Just the fact that he let me get in told me things were going to be okay.
“Hey, everybody, my name is Matt Frazier. This idiot down here who won’t shut up is my good friend Lance Glenn. You may wonder how Lance and I know each other, and I’ll tell you. I went to Lyman – up in West Harrison territory – from third to sixth grade – probably was there when some of you were there – and I didn’t have one single friend for about three months. Lance must have felt sorry for me, because after a while he let me sit with him at lunch, and before we knew it, we were ruling the school.” A few snickers but still no converts. “He saved my ass, actually, and I have good memories from back then. But now he shows up here wanting me to pay him back by drinking our beer and stealing our women.” More laughter and a few whoops from the West Harrison side. It came to a head when Lance yelled out, “Damn Right!” and racecar girl pushed him away “So, to my classmates, I say – at least for tonight, treat these folks like they are one of our own.” I raised my cup, and I saw Andy and his circle of seniors follow. “And to the Red Rebels – welcome to Fish Feeders.”

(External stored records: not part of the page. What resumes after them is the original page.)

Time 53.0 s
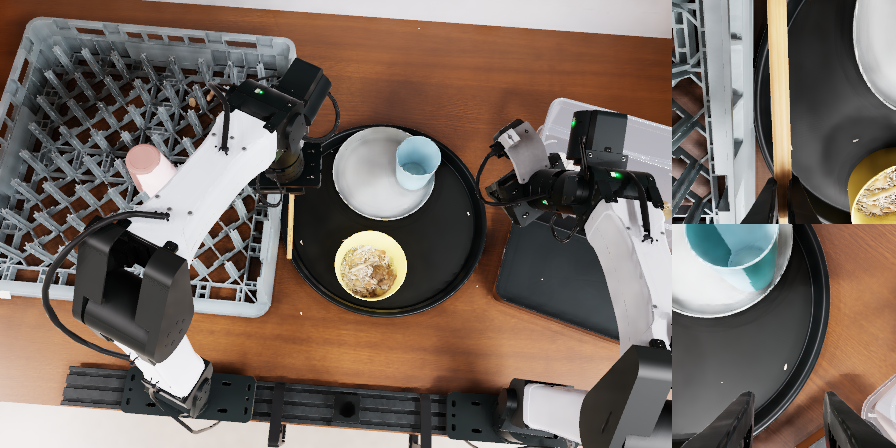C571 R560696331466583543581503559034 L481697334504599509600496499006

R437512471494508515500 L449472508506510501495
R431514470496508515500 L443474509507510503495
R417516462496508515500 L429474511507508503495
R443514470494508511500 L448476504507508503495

On cue, the music started, and within fifteen minutes, there was backslapping, laughing and dancing going on – the cease-fire had been declared. The bonfire brought everyone together, aided in no small part by the West Harrison boys emptying out whatever it was they had been carrying around in the back of their trucks and throwing it on the fire. Up until then, I had no idea people actually picked up road kill, much less kept it for special occasions.
At around eleven-thirty, people started disappearing into back seats, and I went on the hunt for Emily. When she came over earlier and introduced herself to Lance, he about fell over himself trying to talk to her. I had to explain to him that no, she was not my girlfriend, although it wasn’t for lack of effort, and he was visibly disappointed. I continued to watch for her throughout the night, and every now and then, I caught her looking my way. I found her over by Marcia’s Celica, swaying to the opening riff to “Just Like Heaven” with her eyes half closed. I couldn’t have timed it better.
“Hey, there,” I said.
“Well, hello. I was hoping you’d make it over this way.”
“I had to finish catching up with Lance. Thank you for coming by and speaking to him.”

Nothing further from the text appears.